Al Awir Market is a treat for your senses - scent, visual, and touch. As you step in, the pleasant aroma of ripe fruits is evident. The vibrant hues of the fruits on display catch your eye and compel you to touch and feel the freshness of the mangoes.

You can’t avoid sampling the juicy goodness of the fruit on offer while moving from stall to stall!

Available varieties: Indian varieties (Alphonso, Badami, and Kesari) and one Yemen variety

“Currently, the market offers three varieties of Indian and a Yemen mango variety,” said Anees Mohammed, a vendor at stall 174 at Al Awir Market.

“No doubt, the Indian Alphonso is always in demand, and we sell over 30 boxes ranging from 3 kilograms to 5 kilograms daily. During weekends the number shoots up to a hundred cartons,” added Mohammed.

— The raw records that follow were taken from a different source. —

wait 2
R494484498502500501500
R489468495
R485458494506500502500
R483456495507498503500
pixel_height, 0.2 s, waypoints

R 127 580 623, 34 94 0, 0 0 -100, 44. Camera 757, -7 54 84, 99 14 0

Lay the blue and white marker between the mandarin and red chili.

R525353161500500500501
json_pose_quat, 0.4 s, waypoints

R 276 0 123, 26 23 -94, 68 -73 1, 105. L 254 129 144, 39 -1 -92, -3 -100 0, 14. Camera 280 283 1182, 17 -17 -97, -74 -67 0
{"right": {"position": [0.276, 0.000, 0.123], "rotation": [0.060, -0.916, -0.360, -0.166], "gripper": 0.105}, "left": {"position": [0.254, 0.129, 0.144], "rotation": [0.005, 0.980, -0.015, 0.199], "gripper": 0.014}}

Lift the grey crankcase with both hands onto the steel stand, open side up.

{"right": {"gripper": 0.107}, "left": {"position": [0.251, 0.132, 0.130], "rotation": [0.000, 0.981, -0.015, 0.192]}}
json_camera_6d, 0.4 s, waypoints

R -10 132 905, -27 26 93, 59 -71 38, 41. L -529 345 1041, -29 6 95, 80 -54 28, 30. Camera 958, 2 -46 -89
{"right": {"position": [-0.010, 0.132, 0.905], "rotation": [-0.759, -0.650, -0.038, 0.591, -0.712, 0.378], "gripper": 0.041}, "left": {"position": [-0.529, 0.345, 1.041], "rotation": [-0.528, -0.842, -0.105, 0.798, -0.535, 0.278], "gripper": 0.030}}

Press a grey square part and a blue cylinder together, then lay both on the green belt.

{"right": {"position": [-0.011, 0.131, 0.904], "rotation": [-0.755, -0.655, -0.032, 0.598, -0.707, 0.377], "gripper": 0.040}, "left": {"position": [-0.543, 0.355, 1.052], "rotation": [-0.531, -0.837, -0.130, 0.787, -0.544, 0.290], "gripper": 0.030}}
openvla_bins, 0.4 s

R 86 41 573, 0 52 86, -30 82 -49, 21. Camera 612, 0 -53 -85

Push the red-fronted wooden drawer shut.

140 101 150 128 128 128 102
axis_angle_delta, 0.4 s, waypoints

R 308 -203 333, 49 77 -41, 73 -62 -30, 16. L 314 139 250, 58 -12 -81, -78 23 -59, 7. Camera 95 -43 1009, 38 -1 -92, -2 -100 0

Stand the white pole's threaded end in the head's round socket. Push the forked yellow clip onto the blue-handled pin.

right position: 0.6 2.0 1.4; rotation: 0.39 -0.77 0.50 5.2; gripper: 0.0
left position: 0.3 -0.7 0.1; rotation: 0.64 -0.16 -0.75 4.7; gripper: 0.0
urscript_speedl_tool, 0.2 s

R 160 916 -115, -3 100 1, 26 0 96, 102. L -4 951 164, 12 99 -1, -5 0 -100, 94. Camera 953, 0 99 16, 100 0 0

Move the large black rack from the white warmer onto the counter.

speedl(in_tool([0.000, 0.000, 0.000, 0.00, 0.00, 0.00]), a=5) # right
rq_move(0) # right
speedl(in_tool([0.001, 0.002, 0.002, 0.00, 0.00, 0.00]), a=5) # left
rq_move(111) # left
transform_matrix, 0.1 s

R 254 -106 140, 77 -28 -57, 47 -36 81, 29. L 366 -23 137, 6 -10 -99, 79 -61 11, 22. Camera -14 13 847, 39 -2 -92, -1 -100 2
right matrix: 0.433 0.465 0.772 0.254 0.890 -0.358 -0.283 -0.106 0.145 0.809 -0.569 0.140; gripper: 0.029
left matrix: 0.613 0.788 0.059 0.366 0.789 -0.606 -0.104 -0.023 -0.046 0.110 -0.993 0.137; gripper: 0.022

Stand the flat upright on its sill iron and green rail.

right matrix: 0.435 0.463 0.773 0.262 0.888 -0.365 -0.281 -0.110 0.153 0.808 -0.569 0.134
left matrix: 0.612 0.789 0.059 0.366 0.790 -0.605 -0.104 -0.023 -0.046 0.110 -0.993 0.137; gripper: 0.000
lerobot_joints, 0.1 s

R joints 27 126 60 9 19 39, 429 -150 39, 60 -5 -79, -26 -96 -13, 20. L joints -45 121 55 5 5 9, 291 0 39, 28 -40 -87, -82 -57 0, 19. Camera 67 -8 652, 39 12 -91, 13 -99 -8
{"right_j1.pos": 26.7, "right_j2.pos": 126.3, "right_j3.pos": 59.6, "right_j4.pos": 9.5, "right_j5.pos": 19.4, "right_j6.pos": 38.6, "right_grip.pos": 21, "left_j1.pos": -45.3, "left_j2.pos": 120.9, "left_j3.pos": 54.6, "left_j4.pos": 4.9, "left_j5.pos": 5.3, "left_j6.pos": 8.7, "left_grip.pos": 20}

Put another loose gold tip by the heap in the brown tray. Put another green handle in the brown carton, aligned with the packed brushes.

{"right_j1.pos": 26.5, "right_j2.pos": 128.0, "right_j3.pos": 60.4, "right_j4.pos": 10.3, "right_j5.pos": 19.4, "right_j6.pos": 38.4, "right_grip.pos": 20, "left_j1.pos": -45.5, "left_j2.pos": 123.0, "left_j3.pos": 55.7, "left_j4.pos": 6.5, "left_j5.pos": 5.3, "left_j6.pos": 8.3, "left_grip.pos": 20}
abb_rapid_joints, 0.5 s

The price depends on your bargaining skills, and the regular price at this market starts at Dh20 a carton for Alphonso and Dh18 for a carton of Badami and Kesari. However, Yemen mangoes are a bit higher, costing Dh25 a carton.

Waterfront Market

This fruit market is a world of richness and splendour. As you step into the air-conditioned hall, the smell of fresh fruits grips your senses. Stalls here showcase the finest fruits from around the world, arranged to buy and eat.

The prices of the fruits here are slightly higher, but for those who can afford them, they are worth every penny.

However, there are only a few varieties of mangoes here, but the vendors are eagerly awaiting the most anticipated and loved mangoes from Pakistan. “We sell over 50 boxes of mangoes every day. However, on weekends the number doubles or triples,” said Inamullah, a vendor at stall number 36.

“People do not come to purchase just mangoes. But once the Pakistani mangoes arrive, the atmosphere is completely different. We cannot even take a break to freshen up or for snacks,” added Inamullah.

A box of Indian mangoes at the Waterfront Market starts at Dh25, going up to Dh40 for a box of Alphonso mango weighing under 5 kilograms.

There are two varieties of Yemeni mangoes. “At the moment people do not prefer them as Alphonso mangoes steal the limelight,” said Inamullah.

Jubail Market Sharjah

For those residing in Sharjah and who cannot travel to Dubai to get these mangoes, fret not! Souq Al Jubail is a haven for mango lovers, offering a huge variety. The famous Alphonso mango, as always, will leave you in awe among the many mango varieties available at the market.

At stall A12 in Souq Al Jubail, Ashraf Hussain reveals the secret to maximising the taste of mangoes.

“Often, people consume the fruit before it is perfectly ripe, leading to disappointment with the taste. To ensure a delightful experience, it is essential to inquire about the date of harvesting and count the number of days. The ideal time for consumption is between the 15th and 20th day post-harvest, as it provides the perfect treat for your taste buds,” said Ashraf.

Similar to the vendors at the Waterfront Market, those at Souq Al Jubail are also eagerly anticipating the arrival of Pakistani mangoes.

“[The] season of Indian mangoes is nearing its end. Soon, in the coming days, we will be receiving mangoes from Pakistan, which will be a festive season,” said Sadiq, a fruit vendor at the market.